Prathamesh Bhiwar: Okay, okay. Thank you so much, sir, for the clarification. That’s it from my side.
Moderator: Thank you. The next question is from the line of Pratik from Systematix Group. Please go ahead.
Pratik Oza: Yes. Hi, sir. Thank you for the opportunity. Sir, just one question on industry per se. Is the role
of artificial intelligence can be used in chemicals also? I mean you are a CDMO company. So,
can we use artificial intelligence.
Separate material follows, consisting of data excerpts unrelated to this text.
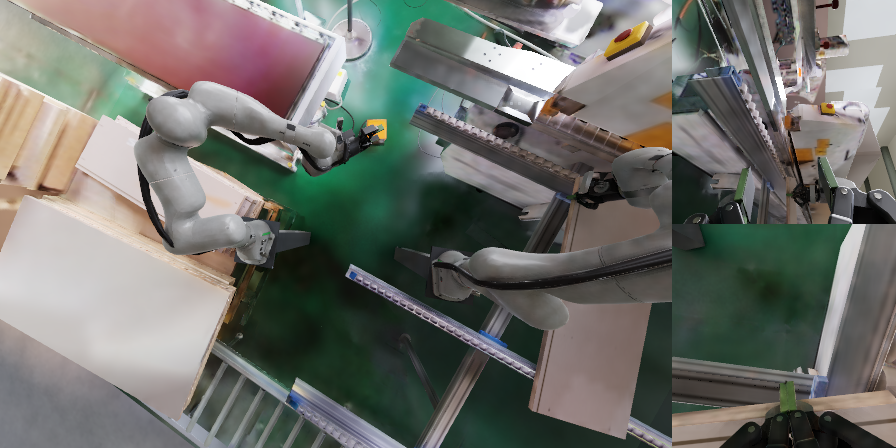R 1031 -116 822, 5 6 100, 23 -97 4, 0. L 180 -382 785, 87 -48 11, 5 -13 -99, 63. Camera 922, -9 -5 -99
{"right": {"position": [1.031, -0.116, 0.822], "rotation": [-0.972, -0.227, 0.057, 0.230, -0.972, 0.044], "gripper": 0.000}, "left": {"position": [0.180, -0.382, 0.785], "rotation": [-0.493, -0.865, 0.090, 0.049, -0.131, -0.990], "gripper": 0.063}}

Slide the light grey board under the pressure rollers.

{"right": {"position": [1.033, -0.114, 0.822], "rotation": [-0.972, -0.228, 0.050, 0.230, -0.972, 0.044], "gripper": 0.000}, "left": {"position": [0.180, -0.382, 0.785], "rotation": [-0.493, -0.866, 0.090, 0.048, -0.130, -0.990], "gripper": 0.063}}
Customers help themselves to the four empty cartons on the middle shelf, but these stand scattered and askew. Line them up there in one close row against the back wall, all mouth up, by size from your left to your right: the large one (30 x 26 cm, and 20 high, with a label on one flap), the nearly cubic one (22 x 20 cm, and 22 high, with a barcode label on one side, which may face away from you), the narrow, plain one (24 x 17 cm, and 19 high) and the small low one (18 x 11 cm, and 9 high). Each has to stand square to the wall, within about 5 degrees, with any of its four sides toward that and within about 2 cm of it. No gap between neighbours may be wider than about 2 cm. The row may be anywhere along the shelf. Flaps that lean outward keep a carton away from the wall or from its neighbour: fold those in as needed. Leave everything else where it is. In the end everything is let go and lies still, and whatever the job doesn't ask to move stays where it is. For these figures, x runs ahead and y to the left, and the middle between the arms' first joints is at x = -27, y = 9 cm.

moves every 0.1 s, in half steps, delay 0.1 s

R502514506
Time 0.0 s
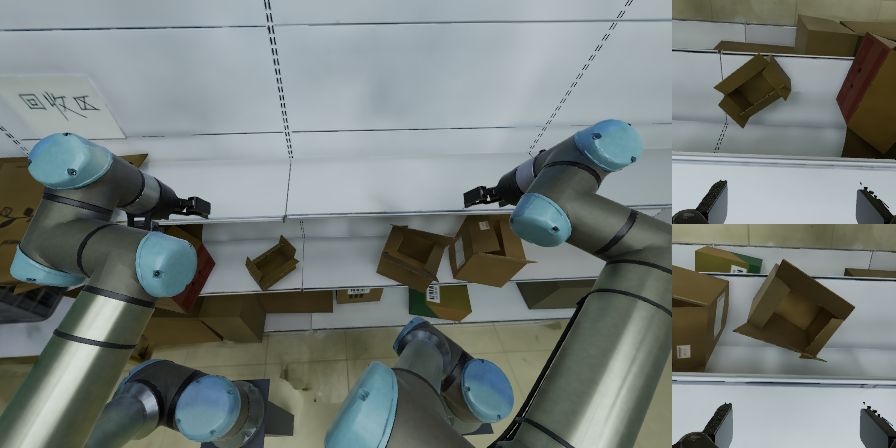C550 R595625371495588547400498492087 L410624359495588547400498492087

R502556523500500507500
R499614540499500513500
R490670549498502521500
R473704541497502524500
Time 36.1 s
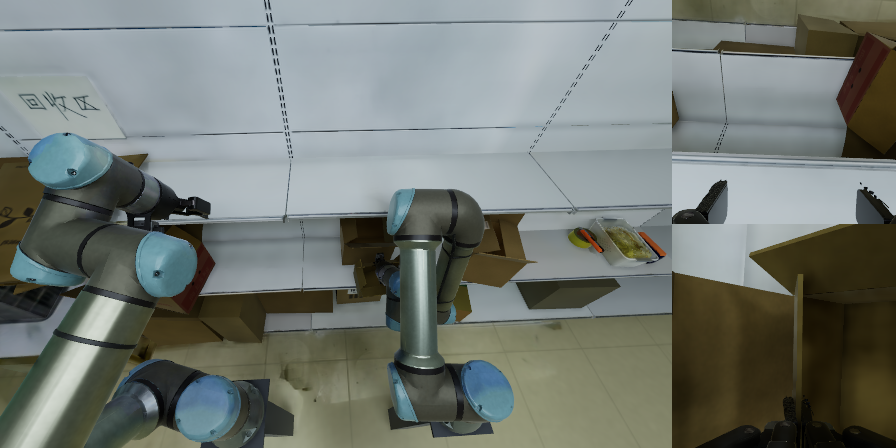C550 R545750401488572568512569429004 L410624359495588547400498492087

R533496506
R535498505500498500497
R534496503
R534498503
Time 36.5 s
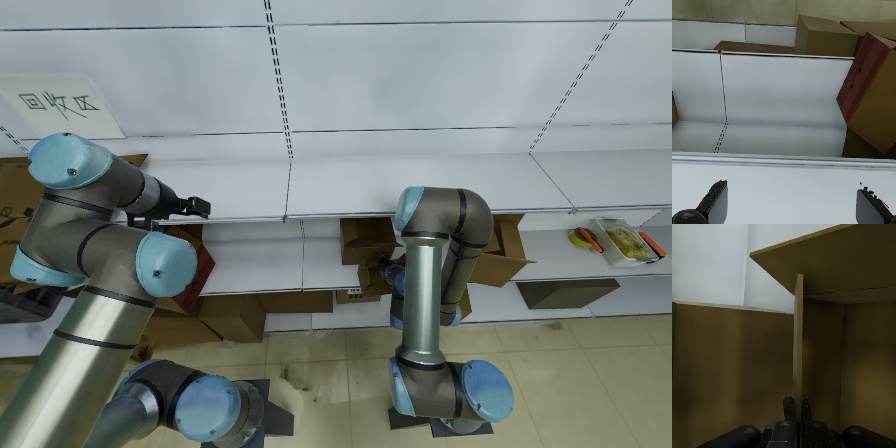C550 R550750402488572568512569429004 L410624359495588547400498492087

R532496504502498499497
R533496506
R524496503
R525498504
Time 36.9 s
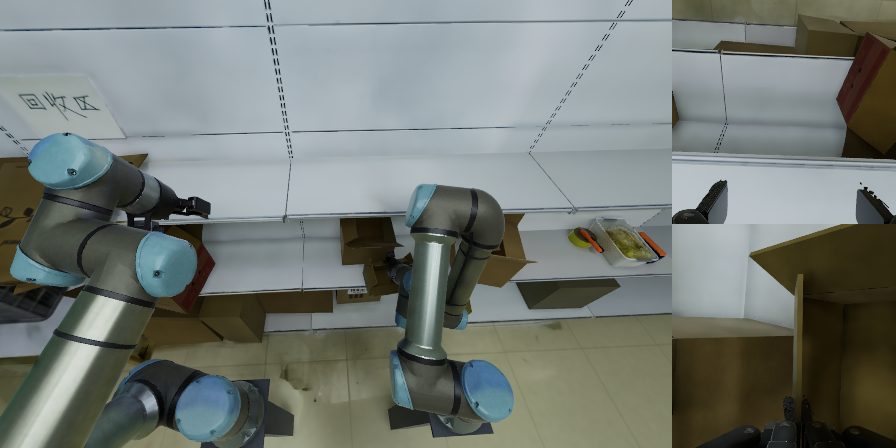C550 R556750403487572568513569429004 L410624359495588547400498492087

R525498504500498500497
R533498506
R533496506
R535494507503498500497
So, if you can throw some light on it?
Nareshkumar Patel: It's confidential, but yes, we do some AI in our products and the new plant has some AI
implemented in operation.
Pratik Oza: So, the use of AI is there in CDMO and Chemical industry and Pharma industry?
Nareshkumar Patel: AI, we use in operations, some equipment controls and operations, we use some AI. But this is
really an insider, we don't want to disclose these kind of things, our new things.
Pratik Oza: Thank you.
Moderator: Ladies and gentlemen, that was the last question for today's conference. I now hand the
conference over to the Management for closing comments.
Nareshkumar Patel: Thank you to the JM Financial team for hosting our conference call. We appreciate everyone's
question, and hope we have addressed most of your queries. If we miss any of your questions,
please reach out to our Investor Relations team. and we will get back to you promptly. Thank
you very much, and have a good day to you.
Moderator: On behalf of JM Financial Institutional Securities Limited, that concludes this conference. Thank
you for joining us, and you may now disconnect your lines.